The sole piano has fallen into loneliness, not out of its own fault, per se, but out of an inability or unwillingness to grasp what society has deemed important (which is usually the antithesis of what is important). A handful of companies control everything we consume; television is just a presentation of views, and the news is slanted towards certain biases with an hourly scheduling of selective, negative headlines and an emphasis on single incidents rather than positive stories within nations and communities. Privacy isn’t valued as much as it once was. Personal choice is influenced and manipulated; whenever we search for something, another item magically appears. ‘You may be interested in these…’, the screen states. Are we really accountable for our choices, and for our thoughts? Are they the thoughts and actions of an individual?
As the rain falls, a dazzling synth echoes into the street, passing over drenched gutters, weakly illuminating puddles. Although beautiful, there’s a lingering sadness here, like an avatar that’s never able to reach out and physically touch someone else. The raindrop-melody of ‘Esper’ and the radiating ‘D.R.E.A.M Link’ are wonderful highlights, awe-inspiring in their beauty, and although lonely, they’re proud to be doing their own thing, being individuals in a world obsessed with conformity and uniformity.
Instead of radiating a neon bright enough to require sunglasses at night, the lonesome music resembles something faded and shrunken. Within Fade To Grey’s lonely and vacant sphere, the future isn’t a bright light. Instead of indulging in a life fulfilled, it sinks into a pale, insignificant replacement, searching for someone who in another lifetime would otherwise have been a Queen. It looks out of its window, its cool arpeggios on the verge of empty lifelessness, lacking something valuable.
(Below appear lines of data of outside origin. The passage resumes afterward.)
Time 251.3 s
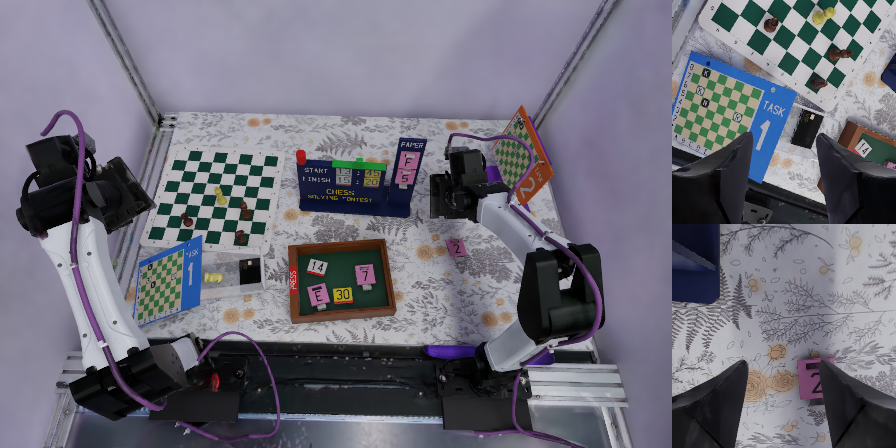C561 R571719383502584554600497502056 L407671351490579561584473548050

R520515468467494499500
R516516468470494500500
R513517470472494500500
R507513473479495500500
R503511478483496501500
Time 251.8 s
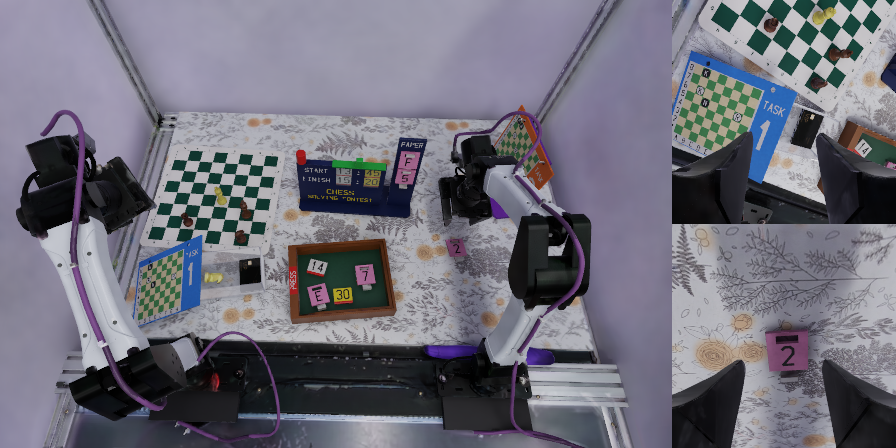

‘Night Rain’ permeates the atmosphere, but the album’s lagging melancholia drifts in from the world and its angled, questionable values. The stench of its stale fast food and its promises of instant gratification infiltrate the air. Retail therapy feels good at the time, but a burger tastes good, too, and it doesn’t fill the hole; one can spend, spend, spend, but nothing will plug the gap. The music is tired, doubting itself, trying to stay independent despite being surrounded by shrieking police sirens, a blare of spoken garbage, and obese posters. It shields itself from the artificial, even as it walks through its streets.
Fade To Grey is aware of a deeper need, a deeper yearning, a deeper wish. The late night vibe continues throughout: there’s screen-time and instant messaging with an avatar and a cup of hot chocolate, never physically meeting the other but existing online in a Ready Player One virtual environment, typing responses at a screen and receiving them thousands of miles away instead of gazing directly into the eyes. Likewise, 36’s music is both connected and disconnected, part of a digital oasis and pressured by the cage of conformity. Perhaps concentrating more on introverted piano notes and bleeding synth, 36 looks inward. It isn’t just a pretty face. There’s infinite depth to those eyes, but only a few will look into them; they remain hidden behind an icon, and behind the prison of a screen.